From 77e5d021862abc91f36424d3ed7069bc17aa1cd3 Mon Sep 17 00:00:00 2001
From: justinehansen <justine.hansen@mail.mcgill.ca>
Date: Mon, 12 Jul 2021 10:31:49 -0700
Subject: [PATCH 1/3] [ENH] Added distance-dependent cross validation

---
 netneurotools/stats.py | 100 +++++++++++++++++++++++++++++++++++++++++
 1 file changed, 100 insertions(+)

diff --git a/netneurotools/stats.py b/netneurotools/stats.py
index e3148fa..8993653 100644
--- a/netneurotools/stats.py
+++ b/netneurotools/stats.py
@@ -6,10 +6,12 @@
 import warnings
 
 import numpy as np
+import random
 from tqdm import tqdm
 from itertools import combinations
 from scipy import optimize, spatial, special, stats as sstats
 from scipy.stats.stats import _chk2_asarray
+from scipy.spatial.distance import squareform, pdist
 from sklearn.utils.validation import check_random_state
 from sklearn.linear_model import LinearRegression
 
@@ -925,3 +927,101 @@ def get_reg_r_sq(X, y):
     model_metrics["full_r_sq"] = model_r_sq[tuple(range(n_predictor))]
 
     return model_metrics, model_r_sq
+
+
+def cv_distance_dependent(X, y, coords, train_pct=.75, nsplits=1000,
+                          metric='rsq', use_adjusted_rsq=True):
+    '''
+    Distance-dependent cross-validation of regression equation `y ~ X`
+
+    Parameters
+    ----------
+    X : (N[, R]) array_like
+        Coefficient matrix of `R` variables for `N` brain regions
+    y : (N,) array_like
+        Dependent variable vector for `N` brain regions
+    coords : (N, 3) array_like
+        Coordinate matrix for `N` brain regions
+    train_pct : float, optional
+        Percentage of brain regions in the training set. 0 < train_pct < 1
+        Default: 75%
+    nsplits : float, optional
+        Number of train/test splits.
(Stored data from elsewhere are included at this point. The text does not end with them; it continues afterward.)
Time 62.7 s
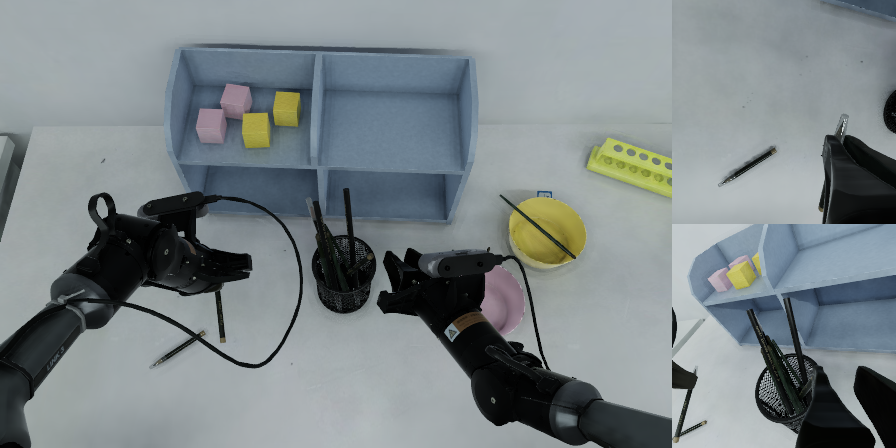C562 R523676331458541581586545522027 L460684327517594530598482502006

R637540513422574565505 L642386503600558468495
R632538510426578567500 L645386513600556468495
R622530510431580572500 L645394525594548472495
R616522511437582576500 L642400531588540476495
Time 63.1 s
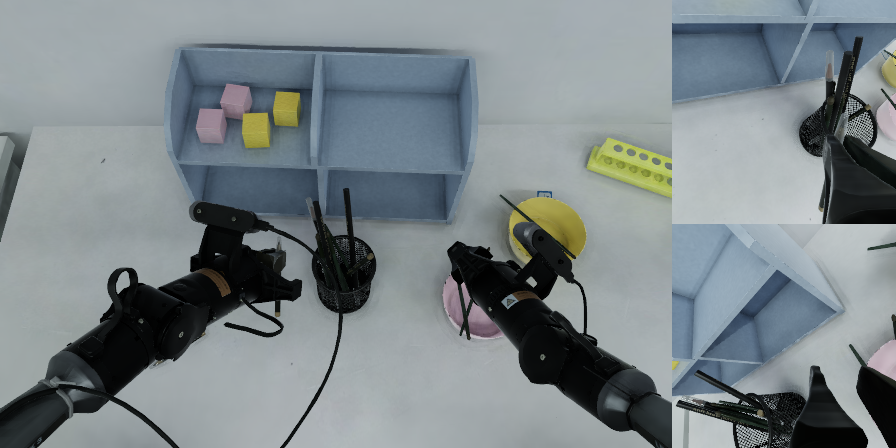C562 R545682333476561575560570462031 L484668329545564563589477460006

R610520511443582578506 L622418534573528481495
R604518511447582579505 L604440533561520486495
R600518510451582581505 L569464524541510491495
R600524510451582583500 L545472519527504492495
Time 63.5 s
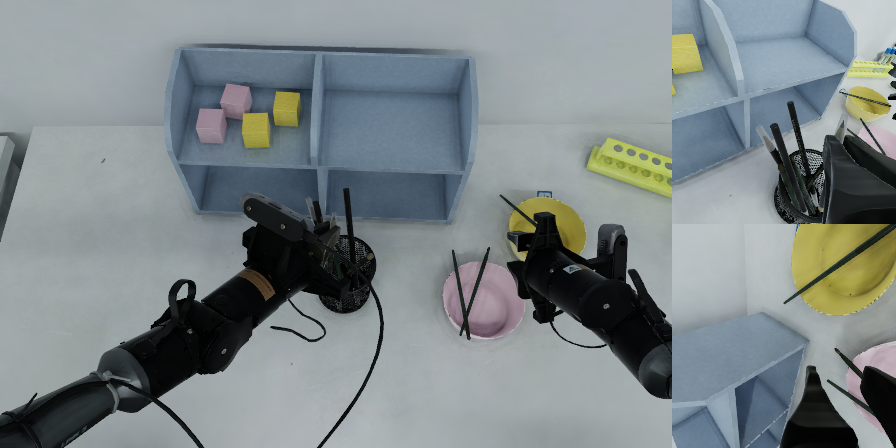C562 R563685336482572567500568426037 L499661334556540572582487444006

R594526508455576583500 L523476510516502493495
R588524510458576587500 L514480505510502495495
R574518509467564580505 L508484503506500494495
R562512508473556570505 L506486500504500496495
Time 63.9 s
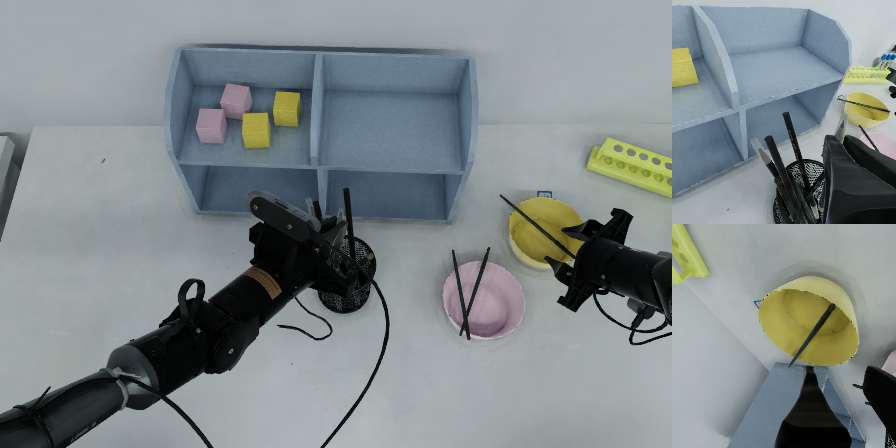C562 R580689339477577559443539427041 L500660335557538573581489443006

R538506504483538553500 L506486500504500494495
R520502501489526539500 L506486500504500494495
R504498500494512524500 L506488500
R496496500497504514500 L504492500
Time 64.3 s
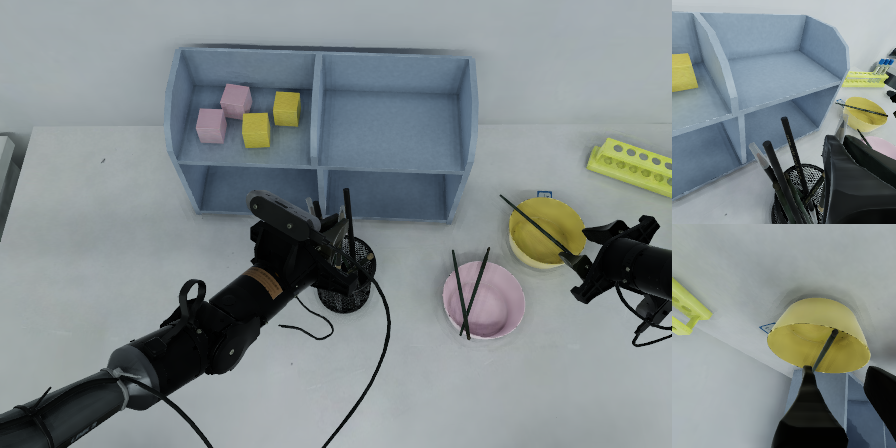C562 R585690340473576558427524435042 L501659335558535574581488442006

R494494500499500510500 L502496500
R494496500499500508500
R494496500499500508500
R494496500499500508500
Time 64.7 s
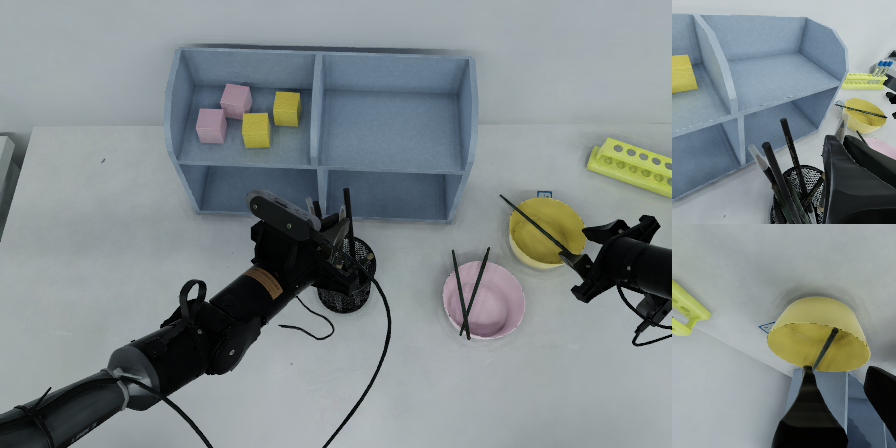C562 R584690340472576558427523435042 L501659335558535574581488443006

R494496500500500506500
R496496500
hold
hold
Default: 1000
+    metric : {'rsq', 'corr'}, optional
+        Metric of model assessment. 'rsq' will return the adjusted r-squared
+        of the train and test set model performance for each split. 'corr' will
+        return the correlation between predicted and empiracle observations
+        for the train and test set. Default: 'rsq'
+    use_adjusted_rsq : bool, optional
+        Whether to use adjusted r-squared. Only relevant if metric is 'rsq'.
+        Default: True
+
+    Returns
+    -------
+    train_metric : (nsplits,) list
+        List of length `nsplits` of performance metric on the training set.
+    test_metric : (nsplits,) list
+        List of length `nsplits` of performance metric on the test set.
+    '''
+
+    # sklearn linear regression wrapper
+    def get_reg_r_sq(X, y):
+        lin_reg = LinearRegression()
+        lin_reg.fit(X, y)
+        yhat = lin_reg.predict(X)
+        SS_Residual = sum((y - yhat) ** 2)
+        SS_Total = sum((y - np.mean(y)) ** 2)
+        r_squared = 1 - (float(SS_Residual)) / SS_Total
+        adjusted_r_squared = 1 - (1 - r_squared) * \
+            (len(y) - 1) / (len(y) - X.shape[1] - 1)
+        if use_adjusted_rsq:
+            return adjusted_r_squared
+        else:
+            return r_squared
+
+    P = squareform(pdist(coords, metric="euclidean"))
+    train_metric = []
+    test_metric = []
+
+    for i in range(nsplits):
+
+        # randomly chosen source node
+        sourceNode = random.choice(range(0, len(coords), 1))
+        # distance from source node to all other nodes in network
+        distances = P[sourceNode, :]
+        idx = np.argsort(distances)
+
+        # train_pct of nodes closest to source node comprise the training set
+        # the remaining (1 - train_pct) of nodes comprise the test set
+        train_idx = idx[:int(np.floor(train_pct * len(coords)))]
+        test_idx = idx[int(np.floor(train_pct * len(coords))):]
+
+        # linear regression
+        mdl = LinearRegression()
+        mdl.fit(X[train_idx, :], y[train_idx])
+        if metric == 'rsq':
+            # get r^2 of train set
+            train_metric.append(get_reg_r_sq(X[train_idx, :], y[train_idx]))
+
+        elif metric == 'corr':
+            rho, _ = sstats.pearsonr(mdl.predict(X[train_idx, :]),
+				     y[train_idx])
+            train_metric.append(rho)
+
+        # prediction on test set
+        yhat = mdl.predict(X[test_idx, :])
+        if metric == 'rsq':
+            # get r^2 of test set
+            SS_Residual = sum((y[test_idx] - yhat) ** 2)
+            SS_Total = sum((y[test_idx] - np.mean(y[test_idx])) ** 2)
+            r_squared = 1 - (float(SS_Residual)) / SS_Total
+            adjusted_r_squared = 1-(1-r_squared)*((len(y[test_idx]) - 1) /
+                                                  (len(y[test_idx]) -
+                                                   X.shape[1]-1))
+            test_metric.append(adjusted_r_squared)
+
+        elif metric == 'corr':
+            rho, _ = sstats.pearsonr(yhat, y[test_idx])
+            test_metric.append(rho)
+
+    return train_metric, test_metric

From 6fb2e3d7490f0a1023b069e32e2303177f5ededa Mon Sep 17 00:00:00 2001
From: justinehansen <justine.hansen@mail.mcgill.ca>
Date: Mon, 12 Jul 2021 10:55:27 -0700
Subject: [PATCH 2/3] [STY] Style fix

---
 netneurotools/stats.py | 8 ++++----
 1 file changed, 4 insertions(+), 4 deletions(-)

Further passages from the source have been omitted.